Patoff arrives at a mobile games app development studio with the directive of improving business. The workers, including underappreciated assistant Elaine (Brittany O'Grady, who played Paula in the first season of The White Lotus) and sometimes slacker Craig (Nat Wolff), don't quite know how to handle the weird and unsettling Patoff, whose first extremely shocking decree is that no one can work from home.
Hints in the news, strange events captured in secret video camera footage, keys to hidden rooms, and traumatizing employee-boss bonding are all threads of the unraveling mystery. With few jobs going in the games industry, Elaine and Craig are trapped in Patoff's morally gray pressure cooker. They're forced to do things they wouldn't otherwise do, all in the name of getting results.

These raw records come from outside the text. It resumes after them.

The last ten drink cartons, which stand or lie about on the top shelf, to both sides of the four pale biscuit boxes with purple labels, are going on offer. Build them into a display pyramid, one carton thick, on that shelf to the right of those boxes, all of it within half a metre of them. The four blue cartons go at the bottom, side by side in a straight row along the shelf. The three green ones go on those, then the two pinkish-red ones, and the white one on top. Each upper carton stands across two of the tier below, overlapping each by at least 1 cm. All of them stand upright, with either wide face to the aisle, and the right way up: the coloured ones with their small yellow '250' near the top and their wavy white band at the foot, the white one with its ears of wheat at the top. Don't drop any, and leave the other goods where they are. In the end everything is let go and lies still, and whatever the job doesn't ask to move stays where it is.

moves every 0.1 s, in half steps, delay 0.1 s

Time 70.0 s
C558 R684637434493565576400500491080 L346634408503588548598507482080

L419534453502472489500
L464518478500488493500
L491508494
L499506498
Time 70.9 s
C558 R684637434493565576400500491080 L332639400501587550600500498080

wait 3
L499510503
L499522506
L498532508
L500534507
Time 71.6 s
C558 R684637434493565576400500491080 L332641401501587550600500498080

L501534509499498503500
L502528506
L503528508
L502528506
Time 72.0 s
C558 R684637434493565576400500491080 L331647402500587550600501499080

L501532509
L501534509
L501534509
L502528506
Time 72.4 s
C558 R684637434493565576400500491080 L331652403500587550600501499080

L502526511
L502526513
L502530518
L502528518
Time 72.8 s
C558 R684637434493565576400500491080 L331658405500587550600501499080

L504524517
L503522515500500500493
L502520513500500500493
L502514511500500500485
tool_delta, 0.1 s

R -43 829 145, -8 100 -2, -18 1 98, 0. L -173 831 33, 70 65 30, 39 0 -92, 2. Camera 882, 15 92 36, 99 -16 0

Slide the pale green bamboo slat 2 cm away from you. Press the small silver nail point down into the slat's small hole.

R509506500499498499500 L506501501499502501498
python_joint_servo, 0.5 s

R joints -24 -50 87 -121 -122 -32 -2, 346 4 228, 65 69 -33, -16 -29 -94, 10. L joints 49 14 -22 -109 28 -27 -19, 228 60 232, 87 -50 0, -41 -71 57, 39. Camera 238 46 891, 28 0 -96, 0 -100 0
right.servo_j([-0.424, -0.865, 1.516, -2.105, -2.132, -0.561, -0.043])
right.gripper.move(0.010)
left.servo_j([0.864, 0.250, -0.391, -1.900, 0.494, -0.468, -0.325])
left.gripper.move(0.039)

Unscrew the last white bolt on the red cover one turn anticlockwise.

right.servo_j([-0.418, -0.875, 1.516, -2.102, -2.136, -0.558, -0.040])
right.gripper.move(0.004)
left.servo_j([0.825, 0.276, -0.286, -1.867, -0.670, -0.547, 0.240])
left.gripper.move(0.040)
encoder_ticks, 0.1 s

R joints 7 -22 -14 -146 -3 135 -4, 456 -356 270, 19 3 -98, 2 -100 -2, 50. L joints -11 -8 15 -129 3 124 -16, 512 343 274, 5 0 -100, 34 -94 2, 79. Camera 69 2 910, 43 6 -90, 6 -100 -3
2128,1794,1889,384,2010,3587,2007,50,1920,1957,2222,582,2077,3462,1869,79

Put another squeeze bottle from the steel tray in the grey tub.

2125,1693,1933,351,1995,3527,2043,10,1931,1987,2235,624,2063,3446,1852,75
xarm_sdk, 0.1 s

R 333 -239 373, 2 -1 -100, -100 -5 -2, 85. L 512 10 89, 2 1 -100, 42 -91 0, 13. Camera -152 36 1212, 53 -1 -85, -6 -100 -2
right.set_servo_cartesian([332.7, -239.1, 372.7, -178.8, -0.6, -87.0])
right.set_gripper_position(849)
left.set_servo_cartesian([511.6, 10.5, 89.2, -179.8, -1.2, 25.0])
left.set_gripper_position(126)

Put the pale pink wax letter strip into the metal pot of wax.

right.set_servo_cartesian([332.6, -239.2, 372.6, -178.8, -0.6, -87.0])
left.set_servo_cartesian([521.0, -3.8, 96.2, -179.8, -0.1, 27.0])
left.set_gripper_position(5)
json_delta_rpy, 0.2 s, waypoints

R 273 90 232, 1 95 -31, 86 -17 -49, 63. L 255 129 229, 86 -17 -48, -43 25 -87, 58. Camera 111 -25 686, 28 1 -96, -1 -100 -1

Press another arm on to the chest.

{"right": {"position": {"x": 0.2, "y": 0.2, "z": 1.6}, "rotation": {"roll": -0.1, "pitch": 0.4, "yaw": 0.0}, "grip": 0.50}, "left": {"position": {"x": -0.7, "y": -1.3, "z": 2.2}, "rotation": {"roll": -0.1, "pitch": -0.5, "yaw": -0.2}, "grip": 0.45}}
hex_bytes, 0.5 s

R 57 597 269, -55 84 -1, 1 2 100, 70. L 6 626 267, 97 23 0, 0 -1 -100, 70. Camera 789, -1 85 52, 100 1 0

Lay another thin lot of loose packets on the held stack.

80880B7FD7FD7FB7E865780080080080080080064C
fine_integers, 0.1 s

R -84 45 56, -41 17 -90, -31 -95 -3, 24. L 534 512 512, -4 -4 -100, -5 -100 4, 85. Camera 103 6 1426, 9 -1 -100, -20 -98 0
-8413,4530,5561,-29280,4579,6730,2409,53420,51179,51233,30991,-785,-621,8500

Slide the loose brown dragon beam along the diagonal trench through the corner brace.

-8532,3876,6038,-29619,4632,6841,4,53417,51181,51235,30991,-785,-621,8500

Even so, the tone of The Consultant remains light and superficial. It never pushes boundaries or reaches the squirmier territory of a black-comedy horror. It's almost an ironic untapped potential; the semi-twisted events play out without really getting under your skin. You're never psychologically unsettled or forced to think about what you'd do in the same predicament, like Severance does with its conceit about a split home and work consciousness.
The Consultant briefly touches on high concepts: There's a brief moment when Craig questions whether he and the other developers should feel responsible for kids who carry out macabre acts lifted from their video games. Very brief. These compelling questions barely impact the main Who Is Regus Patoff? storyline. While the journey to this answer is one you'll want to see out, it feels like an opportunity was missed to deliver a more impactful tale.
Really, The Consultant is a breezy thriller about how far you'd go to gain a promotion. Elaine's and Craig's arcs are wrapped up with a few nice full-circle touches, particularly one involving an escaped circus elephant. Waltz is memorable on villain duty, but once Patoff's intentions are no longer ambiguous, it's difficult to see his character inflicting more shenanigans in potential future seasons with the same appeal.
An entertaining mystery with Christoph Waltz doing his villain thing, The Consultant is easy, bingeable viewing. Sadly, the juiciest bits are sacrificed in favor of frivolous twists.
All eight episodes of The Consultant hit Prime Video on Friday.